Me considero afortunado cuando me toca misa de once en la Catedral con el padre Octavio Barrientos Gómez. ¿Puede un católico tener preferencia por un cura, si se supone que la misa es un ritual indiferente respecto a quien lo presida? Es cierto que el catolicismo hace énfasis en lo ritual de la eucaristía, mas no se puede desechar una buena homilía, especialmente cuando proviene de una persona muy preparada. La palabra divina requiere de ilustración, definitivamente, y no me hago sospechoso de luterano al insistir en ello.
Siento que vivimos un catolicismo decadente, un catolicismo sobre el cual pesa un mundo que no acepta a Dios. ¿En cincuenta años cuánta gente asistirá todavía a misa? ¿Pasará en Manizales como en otras partes del mundo que las parroquias se acaban físicamente y se venden las iglesias porque ya nadie las necesita? ¿O se encogerá la religión convirtiéndose en una pose de índole conservadora y distinguida?
Recobro parte de mi fe al oír a este hombre que parece diminuto medido con la altura del baldaquino y de la cúpula central, pero cuya serena voz suena en toda la Catedral. Una voz que sabe de qué habla, una voz que no requiere recursos oratorios para explicar el evangelio y cumplir con una etiqueta teológica, una voz nerviosa y fuerte.

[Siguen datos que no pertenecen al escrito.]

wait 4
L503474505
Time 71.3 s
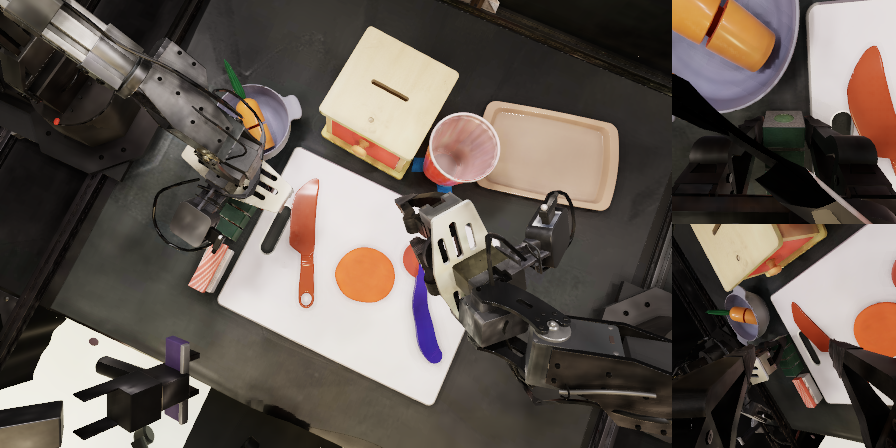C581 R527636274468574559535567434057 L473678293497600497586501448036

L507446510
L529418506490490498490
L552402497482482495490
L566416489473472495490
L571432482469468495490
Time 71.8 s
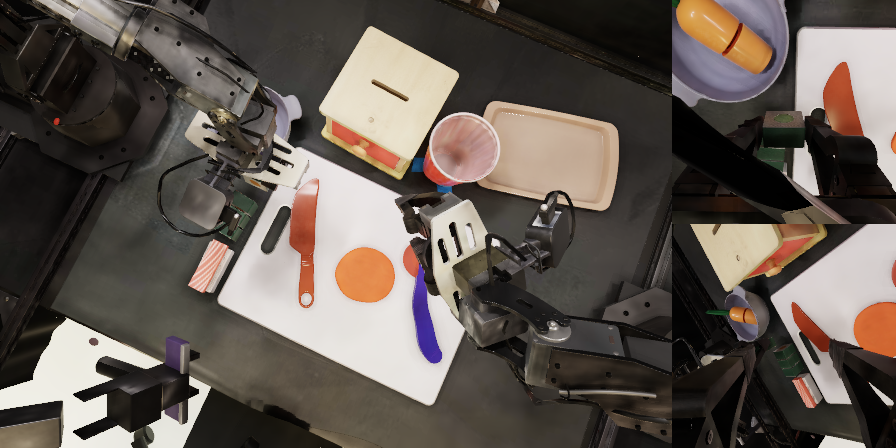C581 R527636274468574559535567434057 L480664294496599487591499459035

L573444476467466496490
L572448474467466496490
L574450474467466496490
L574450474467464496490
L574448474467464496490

Se nota la vocación pedagógica del padre Barrientos, ya que fue rector de la Universidad Católica de Manizales y de la Universidad Pontificia de Medellín, cuando estructura la ilustración del evangelio. A pesar de predicar a un público poco exigente en lo intelectual, el padre, con lógica, construye una homilía comprensible y práctica. Él quiere enseñar, eliminar dudas y vacíos. Lejos de amenazar a su grey, distante de fanatismos, apoyándose en la claridad de sus ideas penetra en mentes oxidadas, demasiado imbuidas en lo mecánico de la fe. Hace el padre Barrientos, a lo largo de la homilía, una disección verbal del Evangelio tomando el mensaje central como una pieza, poniéndolo en relieve y articulándolo con las demás partes de la idea divina, algo sumamente inteligente.

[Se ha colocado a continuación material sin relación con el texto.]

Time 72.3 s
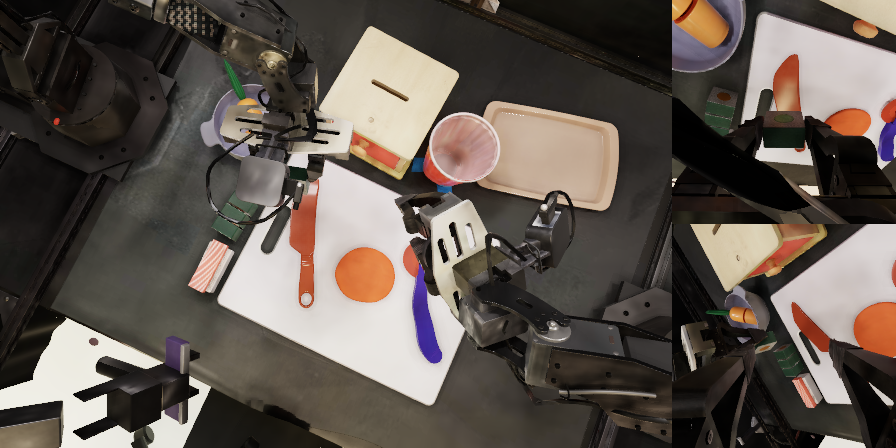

Su actitud transmite una autoridad que solo puede provenir de una profunda convicción y un vasto conocimiento de las Sagradas Escrituras y del dogma católico. Hay cierto manejo del escenario o del público de parte del padre, ya que se apoya, para expresar mejor sus ideas, en sus manos y brazos que parecen comulgar con un tipo de gramática. Acentúa con sus brazos la idea expresada con la boca. Denoto todo un sistema. Alza todo el brazo izquierdo cuando expresa el objetivo de la frase, y el derecho ejecuta un movimiento rápido para imprimirle mayor comprensión al verbo de la oración. En otros movimientos menores parece que el padre Barrientos estaría declinando gramaticalmente, por decirlo así, señalando relaciones menores entre los conceptos que aduce. Con paso seguro se mueve en frente del altar luciendo la casulla, el alba y la estola transmitiendo una especie de elegancia que honra el sagrado recinto y transmite a la feligresía seguridad y corrección. Esta vestimenta, herencia de otra cultura, por no decir moda, adquiere vida y resalta el acto que se está llevando a cabo, del cual hacemos parte. La misa de once en la Catedral la reza un padre que está “investido” de una misión de la cual no lo distraen dudas o dificultades.

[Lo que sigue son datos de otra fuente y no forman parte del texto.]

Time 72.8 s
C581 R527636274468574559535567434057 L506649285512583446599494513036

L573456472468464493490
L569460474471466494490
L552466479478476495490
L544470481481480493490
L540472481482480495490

Oír al padre Barrientos me hace evocar, otras épocas, no sé si mejores, pero en las cuales la Iglesia la representaban ministros fuertes, conscientes de ser portavoces de una parte esencial de la vida de todos los hombres. Lo sagrado, tan ultrajado hoy en día, con la actitud del padre Barrientos durante la misa adquiere forma, un marco. Me parece que con el mensaje del padre Barrientos la Iglesia adquiere en ese momento, de nuevo, una coherencia palpable, porque se trata de una gran fuerza que se transmite basada en una gran fe. Creo que se convierte en un símbolo.
Una vez concluida la homilía y por ende la idea, como un virtuoso solista, abruptamente, el padre Barrientos cierra y pasa a la siguiente parte de la misa.